Sintering is well known for refractory materials such as ceramics but also for some polymers (Liangbin et al. 2001), and it may thus represent a new innovative way of forming cellulose-based materials.

Conclusions

Solid compressed samples were formed from cellulose powder under high pressure compression with no binder at room temperature. The increase of temperature (up to 160 °C) during compression, improved the mechanical properties of all samples. This increase was even higher for low CI cellulose samples and for α-Cellulose, which had a wider particle size distribution.
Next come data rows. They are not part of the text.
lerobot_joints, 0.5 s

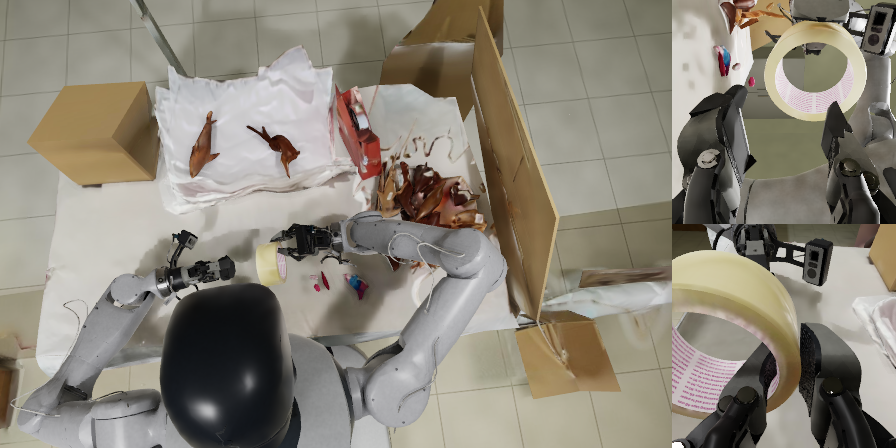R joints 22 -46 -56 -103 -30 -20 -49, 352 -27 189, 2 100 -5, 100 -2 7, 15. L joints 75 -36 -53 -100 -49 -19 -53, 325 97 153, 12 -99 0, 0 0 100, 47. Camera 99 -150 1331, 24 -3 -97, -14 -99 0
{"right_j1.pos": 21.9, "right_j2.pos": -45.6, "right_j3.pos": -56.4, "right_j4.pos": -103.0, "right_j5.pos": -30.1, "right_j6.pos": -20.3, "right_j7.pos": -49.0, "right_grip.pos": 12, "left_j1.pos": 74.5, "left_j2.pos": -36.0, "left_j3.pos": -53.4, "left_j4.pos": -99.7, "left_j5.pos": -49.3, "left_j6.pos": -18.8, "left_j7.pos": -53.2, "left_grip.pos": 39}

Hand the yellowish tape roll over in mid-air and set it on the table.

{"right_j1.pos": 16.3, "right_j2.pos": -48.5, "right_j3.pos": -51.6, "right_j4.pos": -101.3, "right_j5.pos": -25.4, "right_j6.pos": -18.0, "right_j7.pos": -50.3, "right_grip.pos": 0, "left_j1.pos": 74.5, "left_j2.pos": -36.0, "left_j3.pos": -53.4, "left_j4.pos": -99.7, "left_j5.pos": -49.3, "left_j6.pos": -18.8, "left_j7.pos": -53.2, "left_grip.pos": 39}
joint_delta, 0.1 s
In the light of specific analyses, the cohesion mechanism seemed to be that of sintering. PVT diagrams showed a marked densification with temperature. The specific surface areas of compressed samples drastically decreased at high compression temperature, and on SEM photographs, fibers blended into a smooth surface. This densification was also linked to an increase in the crystallinity index of cellulose samples. More studies are needed to completely understand this interdiffusion phenomenon and evaluate its possible applications.